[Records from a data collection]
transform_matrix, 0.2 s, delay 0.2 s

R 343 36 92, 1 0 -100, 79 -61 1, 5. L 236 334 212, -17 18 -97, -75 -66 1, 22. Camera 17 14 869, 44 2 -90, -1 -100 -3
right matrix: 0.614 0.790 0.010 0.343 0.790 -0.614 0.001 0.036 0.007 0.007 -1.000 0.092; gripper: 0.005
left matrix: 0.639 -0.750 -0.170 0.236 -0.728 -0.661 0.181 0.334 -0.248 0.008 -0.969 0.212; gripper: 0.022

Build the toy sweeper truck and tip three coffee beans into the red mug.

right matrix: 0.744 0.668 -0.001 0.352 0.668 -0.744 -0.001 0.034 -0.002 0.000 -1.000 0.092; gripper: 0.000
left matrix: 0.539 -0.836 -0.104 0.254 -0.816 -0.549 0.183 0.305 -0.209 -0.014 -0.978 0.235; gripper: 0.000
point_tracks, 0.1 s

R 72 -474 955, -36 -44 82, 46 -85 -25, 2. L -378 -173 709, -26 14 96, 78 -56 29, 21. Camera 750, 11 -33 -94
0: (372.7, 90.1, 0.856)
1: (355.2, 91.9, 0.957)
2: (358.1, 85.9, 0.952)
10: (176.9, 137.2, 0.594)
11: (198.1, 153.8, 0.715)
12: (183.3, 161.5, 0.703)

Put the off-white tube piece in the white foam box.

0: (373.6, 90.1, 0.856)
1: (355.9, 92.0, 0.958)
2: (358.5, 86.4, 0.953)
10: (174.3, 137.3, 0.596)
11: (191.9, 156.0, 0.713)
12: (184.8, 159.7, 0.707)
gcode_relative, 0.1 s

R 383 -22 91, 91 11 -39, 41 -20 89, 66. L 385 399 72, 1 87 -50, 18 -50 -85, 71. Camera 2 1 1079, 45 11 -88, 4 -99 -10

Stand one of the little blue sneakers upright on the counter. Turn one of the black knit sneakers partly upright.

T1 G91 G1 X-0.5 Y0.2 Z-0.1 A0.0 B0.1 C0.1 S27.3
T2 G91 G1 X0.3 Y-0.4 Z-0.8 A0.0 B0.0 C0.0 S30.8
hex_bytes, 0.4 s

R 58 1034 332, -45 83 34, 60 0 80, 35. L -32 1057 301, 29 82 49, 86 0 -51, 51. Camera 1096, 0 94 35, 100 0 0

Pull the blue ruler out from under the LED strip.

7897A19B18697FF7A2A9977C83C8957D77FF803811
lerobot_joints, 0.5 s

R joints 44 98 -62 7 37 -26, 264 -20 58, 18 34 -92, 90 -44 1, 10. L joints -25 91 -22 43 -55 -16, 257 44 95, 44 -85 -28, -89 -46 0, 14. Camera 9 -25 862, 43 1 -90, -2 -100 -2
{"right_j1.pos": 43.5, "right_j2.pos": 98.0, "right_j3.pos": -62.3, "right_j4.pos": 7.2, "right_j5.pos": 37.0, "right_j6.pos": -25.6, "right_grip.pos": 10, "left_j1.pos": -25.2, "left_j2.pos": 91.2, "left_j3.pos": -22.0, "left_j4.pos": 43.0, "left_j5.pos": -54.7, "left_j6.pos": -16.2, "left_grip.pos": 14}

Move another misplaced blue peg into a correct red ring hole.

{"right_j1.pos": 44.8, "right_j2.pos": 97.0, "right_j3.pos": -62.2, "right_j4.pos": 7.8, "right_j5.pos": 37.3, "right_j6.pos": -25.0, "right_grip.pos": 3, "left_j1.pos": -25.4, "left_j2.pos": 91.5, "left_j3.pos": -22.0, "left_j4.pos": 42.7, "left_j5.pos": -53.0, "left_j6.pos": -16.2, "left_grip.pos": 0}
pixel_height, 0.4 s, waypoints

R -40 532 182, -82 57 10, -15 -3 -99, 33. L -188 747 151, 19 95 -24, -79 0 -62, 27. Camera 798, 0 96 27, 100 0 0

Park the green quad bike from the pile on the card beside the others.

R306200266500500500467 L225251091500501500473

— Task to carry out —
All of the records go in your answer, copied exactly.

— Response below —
transform_matrix, 0.2 s, delay 0.2 s

R 343 36 92, 1 0 -100, 79 -61 1, 5. L 236 334 212, -17 18 -97, -75 -66 1, 22. Camera 17 14 869, 44 2 -90, -1 -100 -3
right matrix: 0.614 0.790 0.010 0.343 0.790 -0.614 0.001 0.036 0.007 0.007 -1.000 0.092; gripper: 0.005
left matrix: 0.639 -0.750 -0.170 0.236 -0.728 -0.661 0.181 0.334 -0.248 0.008 -0.969 0.212; gripper: 0.022

Build the toy sweeper truck and tip three coffee beans into the red mug.

right matrix: 0.744 0.668 -0.001 0.352 0.668 -0.744 -0.001 0.034 -0.002 0.000 -1.000 0.092; gripper: 0.000
left matrix: 0.539 -0.836 -0.104 0.254 -0.816 -0.549 0.183 0.305 -0.209 -0.014 -0.978 0.235; gripper: 0.000
point_tracks, 0.1 s

R 72 -474 955, -36 -44 82, 46 -85 -25, 2. L -378 -173 709, -26 14 96, 78 -56 29, 21. Camera 750, 11 -33 -94
0: (372.7, 90.1, 0.856)
1: (355.2, 91.9, 0.957)
2: (358.1, 85.9, 0.952)
10: (176.9, 137.2, 0.594)
11: (198.1, 153.8, 0.715)
12: (183.3, 161.5, 0.703)

Put the off-white tube piece in the white foam box.

0: (373.6, 90.1, 0.856)
1: (355.9, 92.0, 0.958)
2: (358.5, 86.4, 0.953)
10: (174.3, 137.3, 0.596)
11: (191.9, 156.0, 0.713)
12: (184.8, 159.7, 0.707)
gcode_relative, 0.1 s

R 383 -22 91, 91 11 -39, 41 -20 89, 66. L 385 399 72, 1 87 -50, 18 -50 -85, 71. Camera 2 1 1079, 45 11 -88, 4 -99 -10

Stand one of the little blue sneakers upright on the counter. Turn one of the black knit sneakers partly upright.

T1 G91 G1 X-0.5 Y0.2 Z-0.1 A0.0 B0.1 C0.1 S27.3
T2 G91 G1 X0.3 Y-0.4 Z-0.8 A0.0 B0.0 C0.0 S30.8
hex_bytes, 0.4 s

R 58 1034 332, -45 83 34, 60 0 80, 35. L -32 1057 301, 29 82 49, 86 0 -51, 51. Camera 1096, 0 94 35, 100 0 0

Pull the blue ruler out from under the LED strip.

7897A19B18697FF7A2A9977C83C8957D77FF803811
lerobot_joints, 0.5 s

R joints 44 98 -62 7 37 -26, 264 -20 58, 18 34 -92, 90 -44 1, 10. L joints -25 91 -22 43 -55 -16, 257 44 95, 44 -85 -28, -89 -46 0, 14. Camera 9 -25 862, 43 1 -90, -2 -100 -2
{"right_j1.pos": 43.5, "right_j2.pos": 98.0, "right_j3.pos": -62.3, "right_j4.pos": 7.2, "right_j5.pos": 37.0, "right_j6.pos": -25.6, "right_grip.pos": 10, "left_j1.pos": -25.2, "left_j2.pos": 91.2, "left_j3.pos": -22.0, "left_j4.pos": 43.0, "left_j5.pos": -54.7, "left_j6.pos": -16.2, "left_grip.pos": 14}

Move another misplaced blue peg into a correct red ring hole.

{"right_j1.pos": 44.8, "right_j2.pos": 97.0, "right_j3.pos": -62.2, "right_j4.pos": 7.8, "right_j5.pos": 37.3, "right_j6.pos": -25.0, "right_grip.pos": 3, "left_j1.pos": -25.4, "left_j2.pos": 91.5, "left_j3.pos": -22.0, "left_j4.pos": 42.7, "left_j5.pos": -53.0, "left_j6.pos": -16.2, "left_grip.pos": 0}
pixel_height, 0.4 s, waypoints

R -40 532 182, -82 57 10, -15 -3 -99, 33. L -188 747 151, 19 95 -24, -79 0 -62, 27. Camera 798, 0 96 27, 100 0 0

Park the green quad bike from the pile on the card beside the others.

R306200266500500500467 L225251091500501500473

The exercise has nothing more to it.